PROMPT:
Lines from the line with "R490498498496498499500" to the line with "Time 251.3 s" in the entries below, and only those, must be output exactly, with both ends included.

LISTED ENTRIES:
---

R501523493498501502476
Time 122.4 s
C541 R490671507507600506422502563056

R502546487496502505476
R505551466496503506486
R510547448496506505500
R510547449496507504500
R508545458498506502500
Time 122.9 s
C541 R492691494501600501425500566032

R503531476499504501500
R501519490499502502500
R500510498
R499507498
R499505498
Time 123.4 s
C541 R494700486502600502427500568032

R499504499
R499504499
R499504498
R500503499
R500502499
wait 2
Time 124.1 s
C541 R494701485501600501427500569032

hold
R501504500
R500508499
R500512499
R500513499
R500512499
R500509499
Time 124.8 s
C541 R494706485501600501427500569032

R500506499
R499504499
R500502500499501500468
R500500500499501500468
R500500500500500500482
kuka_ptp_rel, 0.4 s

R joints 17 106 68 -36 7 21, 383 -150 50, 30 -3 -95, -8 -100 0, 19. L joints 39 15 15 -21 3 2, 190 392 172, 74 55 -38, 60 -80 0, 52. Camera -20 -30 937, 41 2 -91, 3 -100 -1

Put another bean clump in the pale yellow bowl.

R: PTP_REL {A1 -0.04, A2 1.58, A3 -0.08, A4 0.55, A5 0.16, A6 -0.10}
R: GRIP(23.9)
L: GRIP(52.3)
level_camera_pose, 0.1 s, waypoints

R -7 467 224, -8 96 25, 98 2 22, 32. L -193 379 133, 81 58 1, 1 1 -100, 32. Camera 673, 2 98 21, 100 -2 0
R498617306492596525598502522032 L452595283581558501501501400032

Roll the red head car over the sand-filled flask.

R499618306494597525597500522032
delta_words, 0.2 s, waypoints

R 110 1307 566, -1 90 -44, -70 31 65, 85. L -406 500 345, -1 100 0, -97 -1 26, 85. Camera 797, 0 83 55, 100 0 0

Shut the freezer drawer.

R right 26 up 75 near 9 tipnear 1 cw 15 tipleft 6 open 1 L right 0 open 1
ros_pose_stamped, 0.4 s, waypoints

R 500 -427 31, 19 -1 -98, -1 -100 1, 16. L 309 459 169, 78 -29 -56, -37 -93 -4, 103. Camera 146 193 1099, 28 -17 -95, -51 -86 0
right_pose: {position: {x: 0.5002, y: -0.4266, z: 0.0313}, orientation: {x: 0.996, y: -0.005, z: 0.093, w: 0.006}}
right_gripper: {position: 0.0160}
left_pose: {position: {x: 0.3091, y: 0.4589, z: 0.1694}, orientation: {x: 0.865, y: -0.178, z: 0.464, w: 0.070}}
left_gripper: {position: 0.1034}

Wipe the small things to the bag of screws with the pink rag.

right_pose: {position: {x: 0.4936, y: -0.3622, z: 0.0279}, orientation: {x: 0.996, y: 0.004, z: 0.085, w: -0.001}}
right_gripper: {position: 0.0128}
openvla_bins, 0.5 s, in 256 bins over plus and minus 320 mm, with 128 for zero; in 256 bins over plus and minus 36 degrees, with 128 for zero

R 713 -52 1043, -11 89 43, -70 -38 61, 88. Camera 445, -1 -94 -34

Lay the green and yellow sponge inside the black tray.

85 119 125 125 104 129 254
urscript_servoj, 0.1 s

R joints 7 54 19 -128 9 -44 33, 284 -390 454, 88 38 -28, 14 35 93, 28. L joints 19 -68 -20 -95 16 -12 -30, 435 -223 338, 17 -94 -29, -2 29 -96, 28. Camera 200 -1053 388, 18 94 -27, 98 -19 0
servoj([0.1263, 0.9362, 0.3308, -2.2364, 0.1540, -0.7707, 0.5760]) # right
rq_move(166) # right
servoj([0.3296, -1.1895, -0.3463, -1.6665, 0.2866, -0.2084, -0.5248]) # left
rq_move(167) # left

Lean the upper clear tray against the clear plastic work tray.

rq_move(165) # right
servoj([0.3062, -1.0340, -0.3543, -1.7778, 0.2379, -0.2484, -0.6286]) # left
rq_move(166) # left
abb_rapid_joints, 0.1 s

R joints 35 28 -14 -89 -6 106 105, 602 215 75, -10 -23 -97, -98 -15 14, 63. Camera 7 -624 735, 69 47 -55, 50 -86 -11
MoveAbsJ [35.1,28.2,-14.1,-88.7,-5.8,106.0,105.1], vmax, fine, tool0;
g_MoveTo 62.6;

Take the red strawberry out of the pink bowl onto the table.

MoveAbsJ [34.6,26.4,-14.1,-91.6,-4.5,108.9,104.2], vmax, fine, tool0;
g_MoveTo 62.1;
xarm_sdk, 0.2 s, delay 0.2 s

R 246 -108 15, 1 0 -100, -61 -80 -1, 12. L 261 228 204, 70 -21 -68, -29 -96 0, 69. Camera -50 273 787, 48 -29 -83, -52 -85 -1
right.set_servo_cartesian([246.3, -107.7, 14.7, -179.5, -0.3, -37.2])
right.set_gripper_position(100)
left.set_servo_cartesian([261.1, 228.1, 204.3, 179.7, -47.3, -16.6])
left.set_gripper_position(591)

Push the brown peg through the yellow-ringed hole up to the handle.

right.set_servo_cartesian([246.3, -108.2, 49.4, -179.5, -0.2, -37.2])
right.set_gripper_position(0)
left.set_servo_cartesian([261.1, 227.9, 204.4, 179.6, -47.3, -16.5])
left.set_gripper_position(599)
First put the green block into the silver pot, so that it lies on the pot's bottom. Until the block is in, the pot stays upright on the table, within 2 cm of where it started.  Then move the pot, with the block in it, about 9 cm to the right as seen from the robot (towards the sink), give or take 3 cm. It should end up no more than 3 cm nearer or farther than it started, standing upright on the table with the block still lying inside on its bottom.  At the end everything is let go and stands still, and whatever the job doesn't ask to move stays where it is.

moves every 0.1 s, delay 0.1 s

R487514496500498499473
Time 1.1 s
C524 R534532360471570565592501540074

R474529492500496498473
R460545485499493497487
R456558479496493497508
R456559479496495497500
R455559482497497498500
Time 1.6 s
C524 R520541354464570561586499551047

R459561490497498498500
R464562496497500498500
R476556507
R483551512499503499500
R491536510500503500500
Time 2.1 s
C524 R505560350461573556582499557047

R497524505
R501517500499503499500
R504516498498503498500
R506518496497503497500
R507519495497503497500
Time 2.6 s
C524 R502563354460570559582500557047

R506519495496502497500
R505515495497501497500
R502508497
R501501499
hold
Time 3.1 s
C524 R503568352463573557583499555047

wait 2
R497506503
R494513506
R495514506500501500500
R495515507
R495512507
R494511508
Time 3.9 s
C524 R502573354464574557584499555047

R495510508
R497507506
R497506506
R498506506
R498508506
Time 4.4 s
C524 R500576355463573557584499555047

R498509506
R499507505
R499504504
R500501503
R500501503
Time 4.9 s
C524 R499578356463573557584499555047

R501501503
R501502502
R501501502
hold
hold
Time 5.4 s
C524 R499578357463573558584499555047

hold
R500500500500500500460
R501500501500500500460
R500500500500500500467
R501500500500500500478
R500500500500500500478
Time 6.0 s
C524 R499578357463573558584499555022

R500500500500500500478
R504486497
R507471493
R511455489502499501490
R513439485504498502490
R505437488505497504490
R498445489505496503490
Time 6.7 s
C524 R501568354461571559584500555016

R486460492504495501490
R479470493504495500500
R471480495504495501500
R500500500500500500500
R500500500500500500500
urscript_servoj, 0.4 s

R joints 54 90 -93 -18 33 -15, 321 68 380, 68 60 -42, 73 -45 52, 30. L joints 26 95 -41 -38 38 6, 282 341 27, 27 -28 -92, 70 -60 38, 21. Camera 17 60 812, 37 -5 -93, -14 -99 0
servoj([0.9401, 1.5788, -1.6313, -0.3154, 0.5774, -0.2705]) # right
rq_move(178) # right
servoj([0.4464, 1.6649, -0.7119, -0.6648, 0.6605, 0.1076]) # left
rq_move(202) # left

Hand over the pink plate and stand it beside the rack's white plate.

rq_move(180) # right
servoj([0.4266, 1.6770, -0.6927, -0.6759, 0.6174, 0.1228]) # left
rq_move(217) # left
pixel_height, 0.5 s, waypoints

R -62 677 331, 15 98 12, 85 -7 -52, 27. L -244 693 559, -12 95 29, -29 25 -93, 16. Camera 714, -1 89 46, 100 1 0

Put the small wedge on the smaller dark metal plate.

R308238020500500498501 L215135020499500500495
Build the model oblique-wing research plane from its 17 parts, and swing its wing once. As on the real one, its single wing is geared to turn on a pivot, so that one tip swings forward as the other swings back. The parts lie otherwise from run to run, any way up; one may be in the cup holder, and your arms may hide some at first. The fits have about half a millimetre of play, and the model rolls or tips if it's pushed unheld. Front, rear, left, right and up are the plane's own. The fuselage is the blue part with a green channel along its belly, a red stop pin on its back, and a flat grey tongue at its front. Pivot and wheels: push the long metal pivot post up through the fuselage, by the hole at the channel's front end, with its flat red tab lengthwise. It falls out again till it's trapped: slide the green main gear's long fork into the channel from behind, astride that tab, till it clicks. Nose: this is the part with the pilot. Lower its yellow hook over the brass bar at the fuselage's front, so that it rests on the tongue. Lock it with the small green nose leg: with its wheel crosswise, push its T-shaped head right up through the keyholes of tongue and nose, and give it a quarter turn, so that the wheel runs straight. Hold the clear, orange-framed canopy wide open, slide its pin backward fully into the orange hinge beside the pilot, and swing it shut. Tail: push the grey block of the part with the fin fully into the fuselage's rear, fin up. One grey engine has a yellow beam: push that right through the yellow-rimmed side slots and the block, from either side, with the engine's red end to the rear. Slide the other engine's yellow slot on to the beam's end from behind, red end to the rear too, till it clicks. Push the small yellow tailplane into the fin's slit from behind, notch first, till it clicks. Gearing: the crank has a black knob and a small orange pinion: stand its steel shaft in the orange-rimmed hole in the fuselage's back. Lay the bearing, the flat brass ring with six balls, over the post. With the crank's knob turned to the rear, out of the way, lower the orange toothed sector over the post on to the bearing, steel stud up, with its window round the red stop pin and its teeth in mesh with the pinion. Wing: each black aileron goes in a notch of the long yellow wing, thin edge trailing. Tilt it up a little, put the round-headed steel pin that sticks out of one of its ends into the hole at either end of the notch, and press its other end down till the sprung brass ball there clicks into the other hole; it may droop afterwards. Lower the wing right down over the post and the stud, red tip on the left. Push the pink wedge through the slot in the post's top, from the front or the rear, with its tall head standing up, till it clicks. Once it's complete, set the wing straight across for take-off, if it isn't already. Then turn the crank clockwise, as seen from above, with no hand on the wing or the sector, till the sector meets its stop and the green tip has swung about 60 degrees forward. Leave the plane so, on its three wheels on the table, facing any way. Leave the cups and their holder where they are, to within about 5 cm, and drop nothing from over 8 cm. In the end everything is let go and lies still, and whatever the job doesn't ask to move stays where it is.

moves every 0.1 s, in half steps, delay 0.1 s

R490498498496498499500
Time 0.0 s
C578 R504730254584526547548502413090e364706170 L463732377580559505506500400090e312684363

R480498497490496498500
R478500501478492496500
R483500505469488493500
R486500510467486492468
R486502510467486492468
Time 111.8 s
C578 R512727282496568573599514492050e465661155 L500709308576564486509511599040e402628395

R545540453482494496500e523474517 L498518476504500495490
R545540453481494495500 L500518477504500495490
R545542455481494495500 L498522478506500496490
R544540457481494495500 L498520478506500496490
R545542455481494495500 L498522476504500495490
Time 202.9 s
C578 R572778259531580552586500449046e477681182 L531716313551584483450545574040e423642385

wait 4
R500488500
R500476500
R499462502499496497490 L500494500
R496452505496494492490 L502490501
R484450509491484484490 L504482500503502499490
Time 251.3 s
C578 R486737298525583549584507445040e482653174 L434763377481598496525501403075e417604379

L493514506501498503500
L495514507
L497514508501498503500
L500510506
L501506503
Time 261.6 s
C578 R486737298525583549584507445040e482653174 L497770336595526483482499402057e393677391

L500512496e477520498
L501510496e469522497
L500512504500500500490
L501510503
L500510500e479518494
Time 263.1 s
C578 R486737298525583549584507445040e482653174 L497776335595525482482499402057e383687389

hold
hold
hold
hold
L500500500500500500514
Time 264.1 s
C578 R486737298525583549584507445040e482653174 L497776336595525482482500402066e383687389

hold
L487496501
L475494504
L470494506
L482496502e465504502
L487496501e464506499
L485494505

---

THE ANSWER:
R490498498496498499500
Time 0.0 s
C578 R504730254584526547548502413090e364706170 L463732377580559505506500400090e312684363

R480498497490496498500
R478500501478492496500
R483500505469488493500
R486500510467486492468
R486502510467486492468
Time 111.8 s
C578 R512727282496568573599514492050e465661155 L500709308576564486509511599040e402628395

R545540453482494496500e523474517 L498518476504500495490
R545540453481494495500 L500518477504500495490
R545542455481494495500 L498522478506500496490
R544540457481494495500 L498520478506500496490
R545542455481494495500 L498522476504500495490
Time 202.9 s
C578 R572778259531580552586500449046e477681182 L531716313551584483450545574040e423642385

wait 4
R500488500
R500476500
R499462502499496497490 L500494500
R496452505496494492490 L502490501
R484450509491484484490 L504482500503502499490
Time 251.3 s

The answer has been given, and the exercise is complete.